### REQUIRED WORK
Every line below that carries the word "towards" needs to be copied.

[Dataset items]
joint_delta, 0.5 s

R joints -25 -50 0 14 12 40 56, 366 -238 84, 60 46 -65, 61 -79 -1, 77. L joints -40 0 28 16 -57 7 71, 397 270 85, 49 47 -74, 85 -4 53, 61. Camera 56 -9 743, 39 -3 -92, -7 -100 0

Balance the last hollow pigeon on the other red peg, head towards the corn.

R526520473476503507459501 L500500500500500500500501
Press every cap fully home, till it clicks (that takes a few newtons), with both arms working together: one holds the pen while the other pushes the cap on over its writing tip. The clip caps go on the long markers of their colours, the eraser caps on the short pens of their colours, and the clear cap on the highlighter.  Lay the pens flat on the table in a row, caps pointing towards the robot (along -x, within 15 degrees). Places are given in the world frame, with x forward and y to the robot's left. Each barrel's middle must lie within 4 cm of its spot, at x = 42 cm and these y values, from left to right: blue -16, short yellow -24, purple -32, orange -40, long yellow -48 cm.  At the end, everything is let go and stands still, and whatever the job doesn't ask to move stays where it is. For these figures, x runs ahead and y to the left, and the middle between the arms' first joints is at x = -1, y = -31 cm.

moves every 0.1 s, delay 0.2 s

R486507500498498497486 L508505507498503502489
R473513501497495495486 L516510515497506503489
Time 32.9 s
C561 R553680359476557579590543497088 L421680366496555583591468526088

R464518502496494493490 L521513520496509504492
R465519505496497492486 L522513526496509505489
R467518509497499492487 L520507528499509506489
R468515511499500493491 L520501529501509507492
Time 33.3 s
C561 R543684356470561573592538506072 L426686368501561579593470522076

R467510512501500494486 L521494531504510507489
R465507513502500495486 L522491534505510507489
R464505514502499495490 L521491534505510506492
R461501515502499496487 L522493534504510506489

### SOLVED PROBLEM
Balance the last hollow pigeon on the other red peg, head towards the corn.
Press every cap fully home, till it clicks (that takes a few newtons), with both arms working together: one holds the pen while the other pushes the cap on over its writing tip. The clip caps go on the long markers of their colours, the eraser caps on the short pens of their colours, and the clear cap on the highlighter.  Lay the pens flat on the table in a row, caps pointing towards the robot (along -x, within 15 degrees). Places are given in the world frame, with x forward and y to the robot's left. Each barrel's middle must lie within 4 cm of its spot, at x = 42 cm and these y values, from left to right: blue -16, short yellow -24, purple -32, orange -40, long yellow -48 cm.  At the end, everything is let go and stands still, and whatever the job doesn't ask to move stays where it is. For these figures, x runs ahead and y to the left, and the middle between the arms' first joints is at x = -1, y = -31 cm.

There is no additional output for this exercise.